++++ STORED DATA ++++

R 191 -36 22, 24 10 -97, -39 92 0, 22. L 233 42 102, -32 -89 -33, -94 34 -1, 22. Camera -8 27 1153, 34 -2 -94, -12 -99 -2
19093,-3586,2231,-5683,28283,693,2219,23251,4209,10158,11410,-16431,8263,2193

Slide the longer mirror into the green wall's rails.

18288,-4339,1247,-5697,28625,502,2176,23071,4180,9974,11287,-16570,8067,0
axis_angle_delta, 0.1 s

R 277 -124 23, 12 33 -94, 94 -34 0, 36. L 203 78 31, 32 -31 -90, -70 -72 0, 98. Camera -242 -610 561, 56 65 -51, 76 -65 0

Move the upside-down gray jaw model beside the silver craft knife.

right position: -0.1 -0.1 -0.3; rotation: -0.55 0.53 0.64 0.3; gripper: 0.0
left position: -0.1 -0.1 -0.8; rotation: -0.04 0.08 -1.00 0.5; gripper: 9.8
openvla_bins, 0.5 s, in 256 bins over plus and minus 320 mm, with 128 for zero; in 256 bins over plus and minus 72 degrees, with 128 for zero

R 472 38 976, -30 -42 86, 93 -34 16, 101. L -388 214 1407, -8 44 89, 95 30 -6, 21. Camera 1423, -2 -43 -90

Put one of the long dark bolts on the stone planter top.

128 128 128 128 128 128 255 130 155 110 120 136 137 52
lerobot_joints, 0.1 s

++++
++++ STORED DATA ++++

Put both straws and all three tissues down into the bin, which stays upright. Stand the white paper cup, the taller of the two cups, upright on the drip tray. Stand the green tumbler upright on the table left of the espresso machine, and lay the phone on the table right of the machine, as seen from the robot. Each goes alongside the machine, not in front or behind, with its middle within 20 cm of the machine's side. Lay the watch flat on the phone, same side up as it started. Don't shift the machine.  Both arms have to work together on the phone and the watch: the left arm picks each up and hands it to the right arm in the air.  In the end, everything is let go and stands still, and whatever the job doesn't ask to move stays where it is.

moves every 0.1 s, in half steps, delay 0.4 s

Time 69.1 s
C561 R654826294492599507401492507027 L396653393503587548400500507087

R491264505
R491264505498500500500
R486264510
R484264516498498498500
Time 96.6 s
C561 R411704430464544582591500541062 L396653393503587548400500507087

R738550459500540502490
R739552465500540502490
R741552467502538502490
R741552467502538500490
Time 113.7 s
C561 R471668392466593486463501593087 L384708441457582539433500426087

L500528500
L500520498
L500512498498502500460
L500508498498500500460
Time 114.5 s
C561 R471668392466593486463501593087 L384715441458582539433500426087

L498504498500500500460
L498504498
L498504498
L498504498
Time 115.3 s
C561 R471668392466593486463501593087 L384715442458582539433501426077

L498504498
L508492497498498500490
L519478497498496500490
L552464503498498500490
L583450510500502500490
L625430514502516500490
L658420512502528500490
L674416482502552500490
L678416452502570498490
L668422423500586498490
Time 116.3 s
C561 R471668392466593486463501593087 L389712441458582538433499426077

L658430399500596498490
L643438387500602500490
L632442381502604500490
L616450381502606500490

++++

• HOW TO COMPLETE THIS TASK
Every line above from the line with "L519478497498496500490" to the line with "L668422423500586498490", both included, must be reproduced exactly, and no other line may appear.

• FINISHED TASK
L519478497498496500490
L552464503498498500490
L583450510500502500490
L625430514502516500490
L658420512502528500490
L674416482502552500490
L678416452502570498490
L668422423500586498490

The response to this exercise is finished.